Bitney Prep senior teaches, benefits from self defense education
Bitney Prep Senior Talbott so strongly believes that everyone should learn how to defend themselves that they’ve taken what they’ve learned over the years and is bringing it to their fellow students for free. As part of their senior project, Talbott has taught elementary school-age kids the sport of boxing. Now they are teaching a self-defense class for their fellow students at Bitney Prep.
Through their classes, Talbott hopes to impart “a greater sense of situational awareness for each person.” They also hope “that it will help students develop more self-confidence.” As more and more teens in the county are dealing with issues of depression and negative self-images, much of it caused by an over-reliance on social media for validation and interactions, Talbott sees their class as an opportunity for students to gain more control over their lives and maybe, just maybe, they’ll pull their faces from their phones every now and again.

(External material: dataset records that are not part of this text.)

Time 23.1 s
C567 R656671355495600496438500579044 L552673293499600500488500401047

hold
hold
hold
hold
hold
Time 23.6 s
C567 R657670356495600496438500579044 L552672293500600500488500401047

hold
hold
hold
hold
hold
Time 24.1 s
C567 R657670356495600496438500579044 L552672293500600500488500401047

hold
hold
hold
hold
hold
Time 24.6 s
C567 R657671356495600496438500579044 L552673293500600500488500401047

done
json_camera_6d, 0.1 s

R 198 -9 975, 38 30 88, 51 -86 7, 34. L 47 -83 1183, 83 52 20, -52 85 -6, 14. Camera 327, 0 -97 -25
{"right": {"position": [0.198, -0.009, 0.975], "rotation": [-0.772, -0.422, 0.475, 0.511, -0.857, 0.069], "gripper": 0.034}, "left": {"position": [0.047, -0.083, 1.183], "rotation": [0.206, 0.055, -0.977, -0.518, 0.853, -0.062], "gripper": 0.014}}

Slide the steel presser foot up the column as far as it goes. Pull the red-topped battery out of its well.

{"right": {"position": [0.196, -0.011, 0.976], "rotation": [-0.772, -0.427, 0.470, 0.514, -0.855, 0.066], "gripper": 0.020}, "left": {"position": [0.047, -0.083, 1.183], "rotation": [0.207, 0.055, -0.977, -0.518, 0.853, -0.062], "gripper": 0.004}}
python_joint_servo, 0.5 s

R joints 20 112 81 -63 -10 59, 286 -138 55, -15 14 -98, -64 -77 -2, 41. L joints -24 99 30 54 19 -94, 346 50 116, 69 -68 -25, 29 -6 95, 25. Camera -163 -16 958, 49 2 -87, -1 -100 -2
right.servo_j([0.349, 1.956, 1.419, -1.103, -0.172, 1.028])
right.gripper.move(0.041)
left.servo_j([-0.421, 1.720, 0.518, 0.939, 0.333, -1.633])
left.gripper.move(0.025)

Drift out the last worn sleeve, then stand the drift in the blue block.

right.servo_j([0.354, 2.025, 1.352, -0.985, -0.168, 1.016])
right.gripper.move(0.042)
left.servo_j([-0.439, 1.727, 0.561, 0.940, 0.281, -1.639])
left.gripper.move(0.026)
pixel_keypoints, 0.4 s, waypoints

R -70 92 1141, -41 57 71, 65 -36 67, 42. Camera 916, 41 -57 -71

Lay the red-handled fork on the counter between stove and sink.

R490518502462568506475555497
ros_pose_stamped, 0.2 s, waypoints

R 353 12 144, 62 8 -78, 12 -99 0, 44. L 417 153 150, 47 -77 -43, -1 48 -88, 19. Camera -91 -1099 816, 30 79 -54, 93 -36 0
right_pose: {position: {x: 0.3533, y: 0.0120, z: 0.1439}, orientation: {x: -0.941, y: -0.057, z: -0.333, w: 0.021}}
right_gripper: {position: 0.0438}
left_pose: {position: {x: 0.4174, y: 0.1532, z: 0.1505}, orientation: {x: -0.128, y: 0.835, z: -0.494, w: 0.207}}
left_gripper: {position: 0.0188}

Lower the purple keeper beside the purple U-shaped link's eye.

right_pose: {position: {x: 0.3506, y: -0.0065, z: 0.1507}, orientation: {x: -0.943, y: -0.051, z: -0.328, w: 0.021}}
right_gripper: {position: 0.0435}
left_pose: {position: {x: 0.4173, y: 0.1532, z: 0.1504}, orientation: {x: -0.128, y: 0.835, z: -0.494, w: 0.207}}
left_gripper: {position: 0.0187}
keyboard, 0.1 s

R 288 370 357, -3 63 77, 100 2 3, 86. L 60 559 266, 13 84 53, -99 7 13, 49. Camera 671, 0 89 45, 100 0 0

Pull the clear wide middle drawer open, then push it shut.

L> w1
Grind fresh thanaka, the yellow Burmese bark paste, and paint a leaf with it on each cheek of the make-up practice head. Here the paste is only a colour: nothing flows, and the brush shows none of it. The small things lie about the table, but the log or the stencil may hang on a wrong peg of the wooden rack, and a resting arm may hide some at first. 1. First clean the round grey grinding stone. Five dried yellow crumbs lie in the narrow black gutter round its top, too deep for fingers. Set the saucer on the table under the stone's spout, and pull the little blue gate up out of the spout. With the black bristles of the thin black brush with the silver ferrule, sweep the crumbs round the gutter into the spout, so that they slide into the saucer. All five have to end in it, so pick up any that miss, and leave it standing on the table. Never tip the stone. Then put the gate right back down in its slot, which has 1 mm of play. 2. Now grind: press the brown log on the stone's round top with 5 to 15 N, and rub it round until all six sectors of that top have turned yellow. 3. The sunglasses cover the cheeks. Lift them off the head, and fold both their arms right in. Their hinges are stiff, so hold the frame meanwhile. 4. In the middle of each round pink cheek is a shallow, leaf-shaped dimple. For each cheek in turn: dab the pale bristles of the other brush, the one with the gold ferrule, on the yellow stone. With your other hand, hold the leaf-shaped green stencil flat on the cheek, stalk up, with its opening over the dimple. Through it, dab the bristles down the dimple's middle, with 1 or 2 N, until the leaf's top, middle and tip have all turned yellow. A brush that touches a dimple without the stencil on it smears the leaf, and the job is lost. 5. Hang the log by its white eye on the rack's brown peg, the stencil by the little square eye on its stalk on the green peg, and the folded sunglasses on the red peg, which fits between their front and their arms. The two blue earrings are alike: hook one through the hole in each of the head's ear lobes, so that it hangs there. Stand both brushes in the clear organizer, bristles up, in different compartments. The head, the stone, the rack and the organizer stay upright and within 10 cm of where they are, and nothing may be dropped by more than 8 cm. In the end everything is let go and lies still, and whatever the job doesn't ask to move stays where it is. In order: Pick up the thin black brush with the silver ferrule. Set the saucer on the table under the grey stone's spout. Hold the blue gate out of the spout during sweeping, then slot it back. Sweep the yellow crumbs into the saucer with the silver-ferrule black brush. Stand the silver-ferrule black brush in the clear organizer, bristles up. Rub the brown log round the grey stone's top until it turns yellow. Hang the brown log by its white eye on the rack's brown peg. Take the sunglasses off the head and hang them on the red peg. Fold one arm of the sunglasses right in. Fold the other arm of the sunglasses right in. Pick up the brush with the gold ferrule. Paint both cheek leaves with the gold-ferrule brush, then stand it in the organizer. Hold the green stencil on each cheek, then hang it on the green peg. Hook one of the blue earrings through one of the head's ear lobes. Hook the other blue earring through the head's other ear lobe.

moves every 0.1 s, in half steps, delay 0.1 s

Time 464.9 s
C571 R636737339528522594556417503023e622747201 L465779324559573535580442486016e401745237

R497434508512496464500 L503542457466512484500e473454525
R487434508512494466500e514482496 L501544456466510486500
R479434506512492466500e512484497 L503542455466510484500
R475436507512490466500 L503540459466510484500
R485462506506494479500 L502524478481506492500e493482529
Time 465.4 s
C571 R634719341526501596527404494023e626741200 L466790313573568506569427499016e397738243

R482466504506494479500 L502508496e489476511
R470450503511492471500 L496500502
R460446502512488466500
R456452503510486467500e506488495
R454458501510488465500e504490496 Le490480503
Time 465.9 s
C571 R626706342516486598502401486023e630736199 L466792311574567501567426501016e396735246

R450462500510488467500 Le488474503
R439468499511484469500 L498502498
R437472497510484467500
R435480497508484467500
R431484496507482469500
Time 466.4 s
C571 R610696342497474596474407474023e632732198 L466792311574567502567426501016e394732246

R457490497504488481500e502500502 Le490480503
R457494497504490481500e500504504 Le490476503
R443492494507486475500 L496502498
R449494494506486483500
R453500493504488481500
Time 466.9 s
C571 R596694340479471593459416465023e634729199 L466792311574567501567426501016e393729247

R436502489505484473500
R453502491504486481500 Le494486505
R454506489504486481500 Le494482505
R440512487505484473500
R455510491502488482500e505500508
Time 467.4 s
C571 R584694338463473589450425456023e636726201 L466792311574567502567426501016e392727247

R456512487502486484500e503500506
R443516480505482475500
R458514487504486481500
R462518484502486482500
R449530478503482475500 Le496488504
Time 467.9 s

Influenced by their older brother, who also did martial arts and self-defense in high school, Talbott really understood the power of knowing how to react in a dangerous situation when they were attacked in a public space not that long ago. “Out of muscle memory and instinct, I used one of the tactics that I am currently teaching my students to remain safe,” says Talbott. “I wasn’t harmed in the situation I was in, though if I hadn’t been taught the tactics that I know now, I could’ve gotten seriously hurt.”
It’s really about empowerment for Talbott. They want to see their peers not live in fear, but take control of their lives and gain confidence in their interactions with the world. Talbott has even opened up their self-defense class to the faculty at Bitney Prep. English Teacher Daniel Elkin, who’s attended a couple of Talbott’s classes, is impressed with Talbott’s poise and passion for what they are teaching. “It’s amazing to see Talbott take control of the class,” says Elkin. “Talbott’s got their respect and is teaching them practical skills. I’ve noticed a few of the students who were a bit reserved at first are now jumping in and disarming ‘knife-wielding assailants’ with gusto.”
In the end, for Talbott, self-defense is more than just defending yourself, it’s helping you be your best self. It’s their greatest hope that they can help other teens take on the future instead of hiding from the present; instead of getting “likes” and “shares” on their social media posts, maybe they’ll have authentic experiences that they’d like to share with each other.